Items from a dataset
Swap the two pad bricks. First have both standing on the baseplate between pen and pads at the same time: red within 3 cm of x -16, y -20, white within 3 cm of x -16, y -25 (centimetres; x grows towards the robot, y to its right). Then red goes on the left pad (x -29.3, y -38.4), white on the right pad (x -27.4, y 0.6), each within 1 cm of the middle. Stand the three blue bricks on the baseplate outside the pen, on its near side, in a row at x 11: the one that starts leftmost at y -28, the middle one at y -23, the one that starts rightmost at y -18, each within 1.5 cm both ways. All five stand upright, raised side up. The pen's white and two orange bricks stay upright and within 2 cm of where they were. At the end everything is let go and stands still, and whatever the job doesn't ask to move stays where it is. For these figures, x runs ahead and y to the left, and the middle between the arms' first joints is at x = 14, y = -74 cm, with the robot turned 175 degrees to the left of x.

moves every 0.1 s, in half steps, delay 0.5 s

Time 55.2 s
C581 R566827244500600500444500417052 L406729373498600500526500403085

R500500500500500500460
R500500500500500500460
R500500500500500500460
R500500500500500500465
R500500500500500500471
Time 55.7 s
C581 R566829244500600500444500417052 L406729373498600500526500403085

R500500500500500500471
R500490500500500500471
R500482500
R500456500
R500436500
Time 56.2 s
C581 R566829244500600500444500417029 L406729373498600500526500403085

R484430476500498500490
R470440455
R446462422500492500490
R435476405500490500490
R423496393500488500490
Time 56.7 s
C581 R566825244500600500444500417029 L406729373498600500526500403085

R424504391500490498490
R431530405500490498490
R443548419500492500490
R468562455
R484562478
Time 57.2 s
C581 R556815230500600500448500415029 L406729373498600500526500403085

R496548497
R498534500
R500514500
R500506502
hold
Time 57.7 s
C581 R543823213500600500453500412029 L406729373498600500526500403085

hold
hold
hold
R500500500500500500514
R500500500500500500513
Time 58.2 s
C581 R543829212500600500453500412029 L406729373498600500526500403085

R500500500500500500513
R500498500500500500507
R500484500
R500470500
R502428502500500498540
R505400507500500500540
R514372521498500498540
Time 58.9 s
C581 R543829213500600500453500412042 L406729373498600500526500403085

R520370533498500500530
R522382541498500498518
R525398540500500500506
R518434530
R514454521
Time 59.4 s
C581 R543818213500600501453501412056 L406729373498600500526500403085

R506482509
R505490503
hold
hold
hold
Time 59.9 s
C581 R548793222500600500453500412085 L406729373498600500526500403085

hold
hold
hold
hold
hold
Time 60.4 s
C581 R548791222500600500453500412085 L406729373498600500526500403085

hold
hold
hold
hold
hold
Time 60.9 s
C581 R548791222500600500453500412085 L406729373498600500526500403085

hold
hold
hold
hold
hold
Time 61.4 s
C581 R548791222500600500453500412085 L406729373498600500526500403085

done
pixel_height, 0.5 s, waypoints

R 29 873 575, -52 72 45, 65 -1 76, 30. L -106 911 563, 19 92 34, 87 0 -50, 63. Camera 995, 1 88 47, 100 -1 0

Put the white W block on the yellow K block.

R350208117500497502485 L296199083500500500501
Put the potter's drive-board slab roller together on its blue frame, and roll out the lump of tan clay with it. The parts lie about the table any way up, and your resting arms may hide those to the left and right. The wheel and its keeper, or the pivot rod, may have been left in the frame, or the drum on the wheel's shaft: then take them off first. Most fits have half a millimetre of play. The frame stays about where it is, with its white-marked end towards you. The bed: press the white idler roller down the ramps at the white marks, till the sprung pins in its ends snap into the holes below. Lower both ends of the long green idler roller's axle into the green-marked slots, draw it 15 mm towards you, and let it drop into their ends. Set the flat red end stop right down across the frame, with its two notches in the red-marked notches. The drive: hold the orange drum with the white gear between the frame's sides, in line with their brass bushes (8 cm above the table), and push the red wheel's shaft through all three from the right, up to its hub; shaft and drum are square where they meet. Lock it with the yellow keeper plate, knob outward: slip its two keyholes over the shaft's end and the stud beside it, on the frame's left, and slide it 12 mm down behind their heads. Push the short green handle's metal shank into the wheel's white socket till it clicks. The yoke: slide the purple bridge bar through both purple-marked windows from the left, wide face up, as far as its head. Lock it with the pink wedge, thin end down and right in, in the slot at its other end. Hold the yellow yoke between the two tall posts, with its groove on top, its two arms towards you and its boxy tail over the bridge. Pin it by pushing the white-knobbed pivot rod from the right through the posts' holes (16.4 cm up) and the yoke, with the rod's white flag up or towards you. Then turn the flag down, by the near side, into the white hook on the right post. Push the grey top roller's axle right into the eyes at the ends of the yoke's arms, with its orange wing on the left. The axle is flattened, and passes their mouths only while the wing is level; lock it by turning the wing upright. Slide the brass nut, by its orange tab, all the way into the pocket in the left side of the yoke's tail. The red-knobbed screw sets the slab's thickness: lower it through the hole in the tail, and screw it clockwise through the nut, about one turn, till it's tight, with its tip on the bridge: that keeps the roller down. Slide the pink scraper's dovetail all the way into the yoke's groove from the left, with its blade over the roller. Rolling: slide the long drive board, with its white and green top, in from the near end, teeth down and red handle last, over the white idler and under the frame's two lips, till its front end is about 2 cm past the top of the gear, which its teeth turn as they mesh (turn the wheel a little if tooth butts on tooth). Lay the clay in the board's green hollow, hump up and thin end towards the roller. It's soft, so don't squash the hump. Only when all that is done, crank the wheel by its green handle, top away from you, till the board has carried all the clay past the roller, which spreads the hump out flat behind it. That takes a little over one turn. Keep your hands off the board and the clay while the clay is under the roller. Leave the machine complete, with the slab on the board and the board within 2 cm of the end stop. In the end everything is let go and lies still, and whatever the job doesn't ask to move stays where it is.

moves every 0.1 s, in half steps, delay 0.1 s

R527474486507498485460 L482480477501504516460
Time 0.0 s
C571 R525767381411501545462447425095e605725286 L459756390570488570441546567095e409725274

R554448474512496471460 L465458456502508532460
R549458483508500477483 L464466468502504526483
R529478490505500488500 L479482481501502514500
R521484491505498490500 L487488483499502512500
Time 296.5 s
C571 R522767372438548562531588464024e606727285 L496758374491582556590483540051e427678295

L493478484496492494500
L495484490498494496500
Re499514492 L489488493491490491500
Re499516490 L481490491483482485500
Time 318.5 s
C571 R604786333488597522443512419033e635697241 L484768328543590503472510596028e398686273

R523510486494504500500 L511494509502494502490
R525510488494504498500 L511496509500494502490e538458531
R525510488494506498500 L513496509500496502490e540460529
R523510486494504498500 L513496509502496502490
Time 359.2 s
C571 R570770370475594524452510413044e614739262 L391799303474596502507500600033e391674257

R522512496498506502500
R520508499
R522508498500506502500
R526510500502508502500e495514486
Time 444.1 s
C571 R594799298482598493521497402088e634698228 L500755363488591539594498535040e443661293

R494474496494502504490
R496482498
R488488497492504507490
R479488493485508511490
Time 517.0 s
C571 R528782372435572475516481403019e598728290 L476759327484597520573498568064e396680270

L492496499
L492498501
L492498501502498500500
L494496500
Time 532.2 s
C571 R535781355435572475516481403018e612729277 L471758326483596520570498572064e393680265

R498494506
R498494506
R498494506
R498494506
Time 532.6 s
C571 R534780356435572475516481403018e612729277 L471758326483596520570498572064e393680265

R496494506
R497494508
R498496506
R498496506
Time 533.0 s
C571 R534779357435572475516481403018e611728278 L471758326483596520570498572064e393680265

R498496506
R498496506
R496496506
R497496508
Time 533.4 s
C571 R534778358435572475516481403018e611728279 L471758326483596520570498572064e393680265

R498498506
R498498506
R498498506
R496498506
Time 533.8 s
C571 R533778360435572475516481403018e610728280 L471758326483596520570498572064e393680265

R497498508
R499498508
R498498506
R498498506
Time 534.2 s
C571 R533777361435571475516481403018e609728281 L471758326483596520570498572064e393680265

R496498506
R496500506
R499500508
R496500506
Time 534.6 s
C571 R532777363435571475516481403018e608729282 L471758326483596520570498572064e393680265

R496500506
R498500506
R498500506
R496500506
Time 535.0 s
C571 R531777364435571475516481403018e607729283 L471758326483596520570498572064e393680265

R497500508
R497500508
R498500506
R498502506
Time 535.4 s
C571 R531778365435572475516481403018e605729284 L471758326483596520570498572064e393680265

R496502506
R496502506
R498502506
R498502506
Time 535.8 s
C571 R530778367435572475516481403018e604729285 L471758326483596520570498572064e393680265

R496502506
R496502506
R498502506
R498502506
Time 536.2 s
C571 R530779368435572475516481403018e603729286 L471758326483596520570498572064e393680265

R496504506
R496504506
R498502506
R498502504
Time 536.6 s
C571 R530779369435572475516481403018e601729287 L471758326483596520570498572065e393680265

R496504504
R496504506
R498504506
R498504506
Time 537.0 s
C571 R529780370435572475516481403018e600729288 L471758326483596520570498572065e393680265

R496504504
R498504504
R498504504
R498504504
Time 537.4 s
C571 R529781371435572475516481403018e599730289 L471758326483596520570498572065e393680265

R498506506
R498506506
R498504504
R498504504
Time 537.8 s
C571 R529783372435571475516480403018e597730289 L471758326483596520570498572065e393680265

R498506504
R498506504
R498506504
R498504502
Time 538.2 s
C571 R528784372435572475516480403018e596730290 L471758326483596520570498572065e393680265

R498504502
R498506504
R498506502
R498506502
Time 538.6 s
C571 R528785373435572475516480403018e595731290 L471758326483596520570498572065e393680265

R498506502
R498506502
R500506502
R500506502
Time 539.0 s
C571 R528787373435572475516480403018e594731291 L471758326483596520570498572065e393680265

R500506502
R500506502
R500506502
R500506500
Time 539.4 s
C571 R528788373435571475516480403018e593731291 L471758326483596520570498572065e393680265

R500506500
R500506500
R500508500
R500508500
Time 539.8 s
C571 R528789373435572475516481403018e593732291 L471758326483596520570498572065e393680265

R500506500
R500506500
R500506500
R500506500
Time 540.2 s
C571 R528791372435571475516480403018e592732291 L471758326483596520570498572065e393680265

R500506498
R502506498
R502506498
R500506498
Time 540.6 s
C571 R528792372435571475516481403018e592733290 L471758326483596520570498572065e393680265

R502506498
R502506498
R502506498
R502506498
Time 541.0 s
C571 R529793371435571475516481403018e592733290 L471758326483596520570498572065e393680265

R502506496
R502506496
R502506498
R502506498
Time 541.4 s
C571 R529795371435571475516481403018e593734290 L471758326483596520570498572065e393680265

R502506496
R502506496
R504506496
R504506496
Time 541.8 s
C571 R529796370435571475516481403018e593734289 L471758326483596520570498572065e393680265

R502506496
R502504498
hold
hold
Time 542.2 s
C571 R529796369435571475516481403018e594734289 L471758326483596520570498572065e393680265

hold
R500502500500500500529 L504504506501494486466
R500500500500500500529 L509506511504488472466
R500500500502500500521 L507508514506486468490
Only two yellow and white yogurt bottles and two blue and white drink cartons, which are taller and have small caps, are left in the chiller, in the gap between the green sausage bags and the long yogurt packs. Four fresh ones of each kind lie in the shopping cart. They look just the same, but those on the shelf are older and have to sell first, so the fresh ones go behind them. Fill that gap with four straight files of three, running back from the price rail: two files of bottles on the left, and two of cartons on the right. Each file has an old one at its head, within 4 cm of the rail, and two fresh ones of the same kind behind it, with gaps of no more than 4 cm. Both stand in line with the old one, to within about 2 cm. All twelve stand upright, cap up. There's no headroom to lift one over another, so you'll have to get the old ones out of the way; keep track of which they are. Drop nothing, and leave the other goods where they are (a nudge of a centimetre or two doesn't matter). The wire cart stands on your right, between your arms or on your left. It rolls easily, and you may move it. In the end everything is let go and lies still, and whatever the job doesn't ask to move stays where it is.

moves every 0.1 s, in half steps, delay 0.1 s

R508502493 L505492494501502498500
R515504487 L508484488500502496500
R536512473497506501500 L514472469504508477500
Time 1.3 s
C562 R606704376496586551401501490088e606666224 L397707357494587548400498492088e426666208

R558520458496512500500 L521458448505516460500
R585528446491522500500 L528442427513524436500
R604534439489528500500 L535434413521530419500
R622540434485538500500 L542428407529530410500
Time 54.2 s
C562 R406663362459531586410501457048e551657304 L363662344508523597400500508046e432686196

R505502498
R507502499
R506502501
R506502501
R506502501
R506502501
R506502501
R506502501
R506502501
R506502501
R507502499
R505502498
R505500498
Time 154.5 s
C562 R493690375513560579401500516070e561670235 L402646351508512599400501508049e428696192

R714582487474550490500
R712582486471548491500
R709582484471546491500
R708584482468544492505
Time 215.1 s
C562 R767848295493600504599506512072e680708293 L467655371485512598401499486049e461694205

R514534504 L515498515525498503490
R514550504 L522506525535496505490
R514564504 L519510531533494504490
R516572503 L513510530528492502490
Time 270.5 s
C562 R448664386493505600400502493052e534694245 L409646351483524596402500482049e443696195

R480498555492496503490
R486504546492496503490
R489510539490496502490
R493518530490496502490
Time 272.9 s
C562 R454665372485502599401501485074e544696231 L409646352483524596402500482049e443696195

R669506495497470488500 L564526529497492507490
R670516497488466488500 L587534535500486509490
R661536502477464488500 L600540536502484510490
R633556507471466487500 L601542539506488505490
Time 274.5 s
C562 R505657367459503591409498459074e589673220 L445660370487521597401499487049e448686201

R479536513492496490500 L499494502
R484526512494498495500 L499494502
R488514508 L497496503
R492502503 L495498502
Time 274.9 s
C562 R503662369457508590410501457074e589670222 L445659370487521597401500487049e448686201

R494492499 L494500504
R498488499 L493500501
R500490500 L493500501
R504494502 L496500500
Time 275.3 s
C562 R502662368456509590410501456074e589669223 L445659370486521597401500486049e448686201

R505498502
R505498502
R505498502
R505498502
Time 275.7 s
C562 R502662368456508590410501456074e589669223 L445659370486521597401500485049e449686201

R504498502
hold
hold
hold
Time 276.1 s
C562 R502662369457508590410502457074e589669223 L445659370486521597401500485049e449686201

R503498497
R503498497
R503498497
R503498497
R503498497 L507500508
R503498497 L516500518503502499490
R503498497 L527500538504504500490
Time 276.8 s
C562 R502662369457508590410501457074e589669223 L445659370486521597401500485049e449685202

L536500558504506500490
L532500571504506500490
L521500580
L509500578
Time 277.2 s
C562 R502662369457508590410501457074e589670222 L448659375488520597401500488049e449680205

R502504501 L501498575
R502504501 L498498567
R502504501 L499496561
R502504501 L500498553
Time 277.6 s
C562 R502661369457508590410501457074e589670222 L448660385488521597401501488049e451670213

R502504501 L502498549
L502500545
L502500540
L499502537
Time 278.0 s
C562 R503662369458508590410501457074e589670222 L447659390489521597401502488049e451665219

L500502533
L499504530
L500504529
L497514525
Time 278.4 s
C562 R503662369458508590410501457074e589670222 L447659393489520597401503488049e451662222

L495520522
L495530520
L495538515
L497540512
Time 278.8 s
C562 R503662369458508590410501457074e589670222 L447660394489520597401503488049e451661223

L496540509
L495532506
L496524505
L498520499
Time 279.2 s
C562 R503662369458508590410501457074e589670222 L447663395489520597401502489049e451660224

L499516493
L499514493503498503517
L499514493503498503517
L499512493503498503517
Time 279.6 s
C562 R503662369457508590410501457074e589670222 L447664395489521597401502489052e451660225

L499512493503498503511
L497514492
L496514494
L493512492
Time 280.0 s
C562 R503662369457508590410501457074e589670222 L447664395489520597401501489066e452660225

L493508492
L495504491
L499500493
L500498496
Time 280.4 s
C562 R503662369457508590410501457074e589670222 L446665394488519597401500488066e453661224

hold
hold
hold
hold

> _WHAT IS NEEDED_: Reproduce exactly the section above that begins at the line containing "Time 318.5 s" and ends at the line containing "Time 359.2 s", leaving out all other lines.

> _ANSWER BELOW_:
Time 318.5 s
C571 R604786333488597522443512419033e635697241 L484768328543590503472510596028e398686273

R523510486494504500500 L511494509502494502490
R525510488494504498500 L511496509500494502490e538458531
R525510488494506498500 L513496509500496502490e540460529
R523510486494504498500 L513496509502496502490
Time 359.2 s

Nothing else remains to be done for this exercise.